Counterr takes an indexed BAM file (I'm using minimap2 to generate mine) and the genome for that BAM and generates a large number of plots in a PDF report as well as some tab-delimited files for further analysis. In particular, there is a breakdown of context-specific error. I'm not going to look at that now but instead just focus on some high level statistics.
I'm going to show data based on a proprietary actinomycete genome with a characteristically high G+C content. We'll assume I've assembled and polished it correctly but I won't detail that process here. This data was generated with the Oxford platform in late autumn using the current version of R9.4.1 and MinKNOW (or it was current then).
At NCM Clive Brown declared the old Albacore basecaller to be dead, with a gruesome image of a dead tuna to emphasize the point. The new "flip-flop" basecalling regime is available as a research grade tool called Flappie right now, with a production grade tool called Guppie to be released very soon (perhaps next week?).
Installing Flappie seemed to find every little quirk in our Linux installation. First you must install Git LFS to deal with some of the large model files. Then I had a round of issues with finding shared object libraries to get it to compile. Then another round of shared object library issues with nodes on our cluster. But finally, it is working. Or should I say w...o...r...k...i...n...g -- I can confirm all the reports that Flappie is painfully slow. Guppy is supposed to be faster and will be GPU-enabled, so if you have GPUs or MinIT or can get GPUs in the cloud, I would definitely recommend exploring that.
Flappie doesn't lack for confidence in itself -- it sometimes gives bases phred quality scores of 50 -- which I don't at all believe. But let's look at some real data.
Sequencing errors in long read technologies are heavily dominated by homopolymers. Given that this is a very G+C rich genome, we should not be surprised to find the genome rich in polyG/polyC and poor in polyA/polyT. As we'll see, there are a few length 6, 7 and 8 homopolymers, but they are rare -- and none are longer. Presumably this reflects pressure against long runs of G which might form quartet structures.
Okay, how does the Albacore-called data look?
We can see that for length=3 or 4 things look quite good -- the distribution has a sharp peak centered on the correct length. The shoulder for calling the array one too short is a bit bigger than one too long. But, as homopolymers grow to 5, 6, 7 and 8 the distributions get much uglier and not centered correctly.
I have a much smaller Flappie dataset due to the slow calling and working Flappie tests into a queue stuffed with production work, but we can get a peek.
The best improvement is in the length 5 homopolymers; now instead of being consistently low on these there is a sharpish peak centered on the correct value. But length 6 doesn't seem to have gotten much better and the length 7 is a cleaner distribution but centered badly. Length 8 is a tiny sample but has a horrid distribution.

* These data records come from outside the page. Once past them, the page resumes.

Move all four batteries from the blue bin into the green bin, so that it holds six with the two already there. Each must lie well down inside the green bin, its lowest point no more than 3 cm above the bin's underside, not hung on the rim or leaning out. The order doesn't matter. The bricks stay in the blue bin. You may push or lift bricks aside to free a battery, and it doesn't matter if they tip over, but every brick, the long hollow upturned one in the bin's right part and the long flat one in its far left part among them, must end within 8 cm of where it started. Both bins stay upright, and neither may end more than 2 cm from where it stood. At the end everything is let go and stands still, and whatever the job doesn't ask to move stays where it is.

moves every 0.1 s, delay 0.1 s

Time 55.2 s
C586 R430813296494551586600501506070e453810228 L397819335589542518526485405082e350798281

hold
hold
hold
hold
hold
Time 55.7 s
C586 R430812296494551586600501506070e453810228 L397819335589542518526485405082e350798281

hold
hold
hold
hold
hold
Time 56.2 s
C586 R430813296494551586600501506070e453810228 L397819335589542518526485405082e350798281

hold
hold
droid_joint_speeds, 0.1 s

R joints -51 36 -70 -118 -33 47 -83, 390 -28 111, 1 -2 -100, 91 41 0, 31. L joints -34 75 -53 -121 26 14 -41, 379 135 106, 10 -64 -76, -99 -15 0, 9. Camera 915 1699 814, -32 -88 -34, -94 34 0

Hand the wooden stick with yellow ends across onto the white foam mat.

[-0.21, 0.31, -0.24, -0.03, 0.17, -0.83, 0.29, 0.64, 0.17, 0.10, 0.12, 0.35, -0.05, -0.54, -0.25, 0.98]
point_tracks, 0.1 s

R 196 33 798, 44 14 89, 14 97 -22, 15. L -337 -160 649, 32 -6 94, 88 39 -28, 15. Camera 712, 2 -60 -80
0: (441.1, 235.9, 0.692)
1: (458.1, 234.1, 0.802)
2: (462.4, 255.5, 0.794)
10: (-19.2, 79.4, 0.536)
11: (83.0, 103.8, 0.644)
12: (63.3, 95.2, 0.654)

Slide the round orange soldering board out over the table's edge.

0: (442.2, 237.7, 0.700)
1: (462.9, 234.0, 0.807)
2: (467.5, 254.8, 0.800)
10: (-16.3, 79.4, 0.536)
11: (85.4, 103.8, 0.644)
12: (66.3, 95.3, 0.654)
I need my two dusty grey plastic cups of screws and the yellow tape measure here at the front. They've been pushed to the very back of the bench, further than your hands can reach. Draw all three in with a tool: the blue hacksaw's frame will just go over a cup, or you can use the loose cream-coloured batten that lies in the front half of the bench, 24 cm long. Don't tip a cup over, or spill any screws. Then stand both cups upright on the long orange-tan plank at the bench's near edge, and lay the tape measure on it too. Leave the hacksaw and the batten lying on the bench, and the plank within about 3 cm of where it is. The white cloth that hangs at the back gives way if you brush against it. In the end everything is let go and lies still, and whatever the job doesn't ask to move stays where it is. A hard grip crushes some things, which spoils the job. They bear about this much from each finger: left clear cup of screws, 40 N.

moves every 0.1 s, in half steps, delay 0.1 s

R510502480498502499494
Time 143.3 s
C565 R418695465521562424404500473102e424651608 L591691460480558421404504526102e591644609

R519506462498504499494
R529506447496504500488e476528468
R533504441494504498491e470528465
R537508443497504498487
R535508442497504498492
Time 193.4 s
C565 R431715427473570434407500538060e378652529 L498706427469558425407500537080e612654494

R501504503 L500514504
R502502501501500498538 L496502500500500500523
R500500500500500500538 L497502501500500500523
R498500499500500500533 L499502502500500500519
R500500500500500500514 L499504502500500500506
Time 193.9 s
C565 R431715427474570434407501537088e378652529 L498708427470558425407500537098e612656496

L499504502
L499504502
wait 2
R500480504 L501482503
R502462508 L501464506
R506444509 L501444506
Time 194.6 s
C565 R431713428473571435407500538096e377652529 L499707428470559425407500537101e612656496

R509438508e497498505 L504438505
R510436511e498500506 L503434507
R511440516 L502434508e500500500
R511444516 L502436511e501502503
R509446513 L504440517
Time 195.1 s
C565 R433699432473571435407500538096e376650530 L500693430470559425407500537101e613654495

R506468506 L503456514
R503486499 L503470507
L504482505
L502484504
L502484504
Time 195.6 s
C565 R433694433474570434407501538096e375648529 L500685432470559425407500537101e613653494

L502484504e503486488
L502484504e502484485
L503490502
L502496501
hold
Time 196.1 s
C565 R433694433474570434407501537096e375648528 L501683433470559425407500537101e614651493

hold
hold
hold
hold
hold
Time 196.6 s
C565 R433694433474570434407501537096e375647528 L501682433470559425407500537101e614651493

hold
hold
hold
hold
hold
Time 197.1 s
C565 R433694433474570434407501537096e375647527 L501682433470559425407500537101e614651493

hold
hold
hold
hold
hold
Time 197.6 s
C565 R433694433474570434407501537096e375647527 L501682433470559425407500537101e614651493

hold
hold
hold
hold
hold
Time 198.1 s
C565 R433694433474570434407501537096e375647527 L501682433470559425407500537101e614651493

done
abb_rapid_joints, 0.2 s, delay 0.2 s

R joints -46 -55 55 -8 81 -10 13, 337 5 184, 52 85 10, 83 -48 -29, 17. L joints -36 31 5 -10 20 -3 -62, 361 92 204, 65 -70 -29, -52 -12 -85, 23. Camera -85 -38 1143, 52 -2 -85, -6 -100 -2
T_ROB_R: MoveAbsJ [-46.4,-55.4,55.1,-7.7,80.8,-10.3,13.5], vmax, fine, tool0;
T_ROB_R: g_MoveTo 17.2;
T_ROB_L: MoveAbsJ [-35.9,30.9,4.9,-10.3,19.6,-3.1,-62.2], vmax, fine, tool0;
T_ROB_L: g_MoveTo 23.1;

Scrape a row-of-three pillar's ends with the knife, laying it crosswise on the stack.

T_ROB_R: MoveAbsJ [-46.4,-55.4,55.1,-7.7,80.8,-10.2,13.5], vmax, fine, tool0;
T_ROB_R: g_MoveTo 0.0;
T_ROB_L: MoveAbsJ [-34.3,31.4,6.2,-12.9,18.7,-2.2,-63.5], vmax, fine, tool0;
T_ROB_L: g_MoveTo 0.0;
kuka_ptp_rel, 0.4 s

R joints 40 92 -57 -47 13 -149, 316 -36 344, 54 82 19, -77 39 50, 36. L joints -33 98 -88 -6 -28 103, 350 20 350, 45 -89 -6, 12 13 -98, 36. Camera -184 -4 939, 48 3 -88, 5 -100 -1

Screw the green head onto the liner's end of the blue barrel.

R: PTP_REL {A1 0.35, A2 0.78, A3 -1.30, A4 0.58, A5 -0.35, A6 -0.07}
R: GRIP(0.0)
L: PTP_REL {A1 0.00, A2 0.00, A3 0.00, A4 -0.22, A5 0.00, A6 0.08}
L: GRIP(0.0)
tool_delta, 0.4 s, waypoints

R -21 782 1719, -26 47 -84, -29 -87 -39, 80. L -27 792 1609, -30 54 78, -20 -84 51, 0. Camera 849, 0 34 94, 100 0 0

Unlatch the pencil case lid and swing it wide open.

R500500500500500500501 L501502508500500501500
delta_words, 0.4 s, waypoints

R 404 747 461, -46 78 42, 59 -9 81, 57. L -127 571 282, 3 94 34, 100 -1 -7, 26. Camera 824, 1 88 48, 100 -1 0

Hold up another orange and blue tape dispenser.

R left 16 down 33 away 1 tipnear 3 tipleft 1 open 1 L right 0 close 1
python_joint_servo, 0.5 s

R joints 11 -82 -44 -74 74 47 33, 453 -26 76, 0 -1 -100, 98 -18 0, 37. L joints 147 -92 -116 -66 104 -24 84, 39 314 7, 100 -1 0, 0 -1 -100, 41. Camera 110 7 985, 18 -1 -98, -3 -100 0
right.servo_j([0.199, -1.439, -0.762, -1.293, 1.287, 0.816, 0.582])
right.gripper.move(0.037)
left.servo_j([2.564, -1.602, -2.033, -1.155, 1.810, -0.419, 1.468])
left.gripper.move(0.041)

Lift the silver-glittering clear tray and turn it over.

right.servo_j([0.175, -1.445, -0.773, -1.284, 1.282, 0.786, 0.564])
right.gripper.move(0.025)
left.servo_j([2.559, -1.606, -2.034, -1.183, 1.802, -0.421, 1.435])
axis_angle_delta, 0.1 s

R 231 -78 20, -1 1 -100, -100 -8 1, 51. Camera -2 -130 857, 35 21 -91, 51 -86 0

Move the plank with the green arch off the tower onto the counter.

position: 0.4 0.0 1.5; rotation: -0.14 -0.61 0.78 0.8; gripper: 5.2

Of course we are also interested in getting correctly called bases both inside and outside of homopolymers. If we just look at non-homopolymeric regions,here are the results of Albacore and Flappie side-by-side.
For Albacore and pure substitution errors, A miscalled as G dominates with G miscalled as A not far behind. As are also dropped out more frequently -- twice the rate of Ts and there is a higher probability of calling a phantom A (i.e. where no base should be) than anything else as well.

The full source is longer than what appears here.